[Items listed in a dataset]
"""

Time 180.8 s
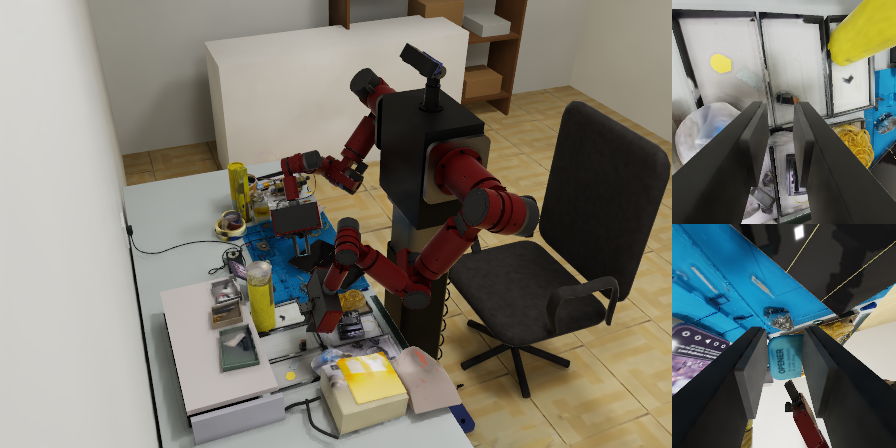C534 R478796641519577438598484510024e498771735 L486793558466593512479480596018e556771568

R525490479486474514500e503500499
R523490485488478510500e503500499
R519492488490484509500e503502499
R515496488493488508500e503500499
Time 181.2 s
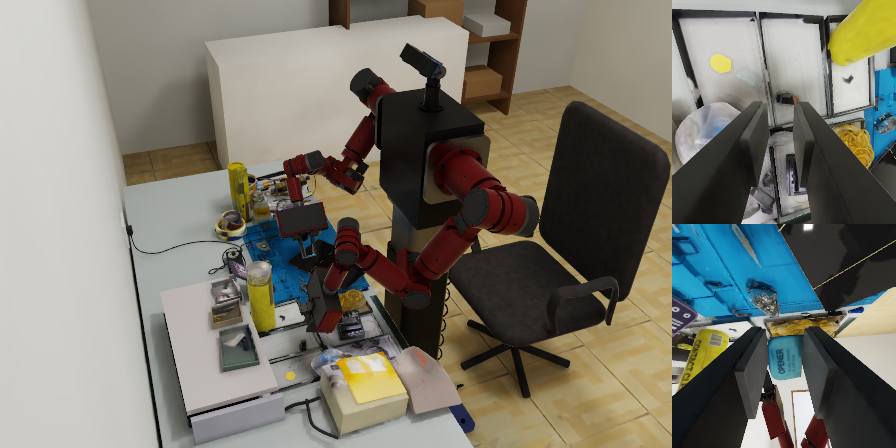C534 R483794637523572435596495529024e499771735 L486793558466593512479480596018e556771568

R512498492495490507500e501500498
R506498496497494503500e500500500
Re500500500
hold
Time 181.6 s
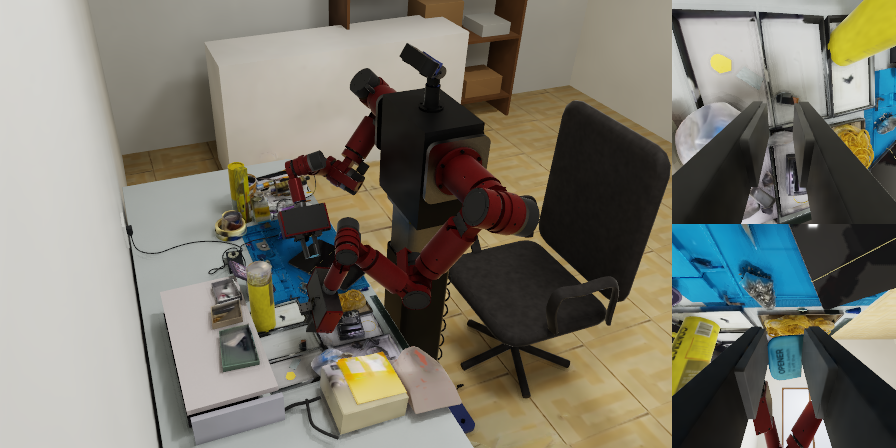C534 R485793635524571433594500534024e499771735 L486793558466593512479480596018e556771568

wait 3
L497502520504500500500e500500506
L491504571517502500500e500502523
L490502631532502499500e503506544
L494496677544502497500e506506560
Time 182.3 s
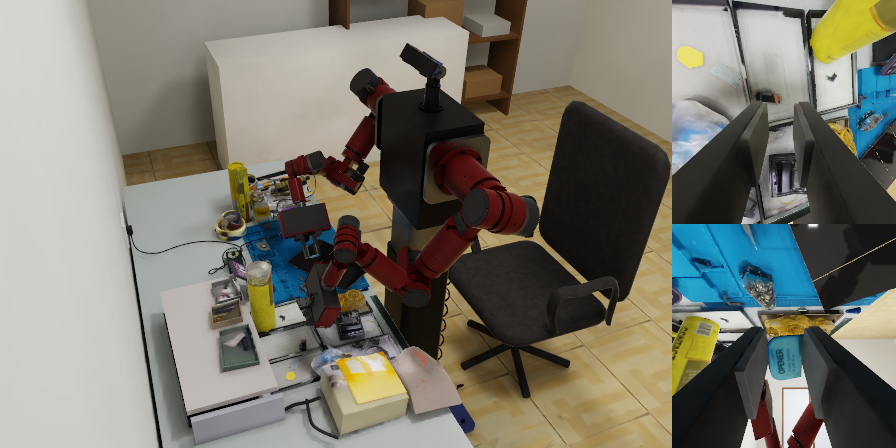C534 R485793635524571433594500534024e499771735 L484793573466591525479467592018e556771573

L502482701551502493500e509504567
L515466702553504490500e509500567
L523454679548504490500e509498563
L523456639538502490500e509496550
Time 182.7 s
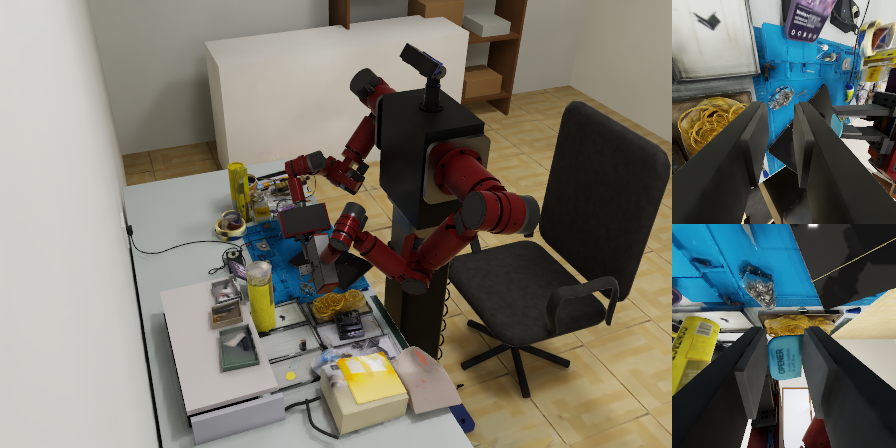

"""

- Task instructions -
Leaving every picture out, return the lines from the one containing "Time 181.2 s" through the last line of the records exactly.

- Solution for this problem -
Time 181.2 s
C534 R483794637523572435596495529024e499771735 L486793558466593512479480596018e556771568

R512498492495490507500e501500498
R506498496497494503500e500500500
Re500500500
hold
Time 181.6 s
C534 R485793635524571433594500534024e499771735 L486793558466593512479480596018e556771568

wait 3
L497502520504500500500e500500506
L491504571517502500500e500502523
L490502631532502499500e503506544
L494496677544502497500e506506560
Time 182.3 s
C534 R485793635524571433594500534024e499771735 L484793573466591525479467592018e556771573

L502482701551502493500e509504567
L515466702553504490500e509500567
L523454679548504490500e509498563
L523456639538502490500e509496550
Time 182.7 s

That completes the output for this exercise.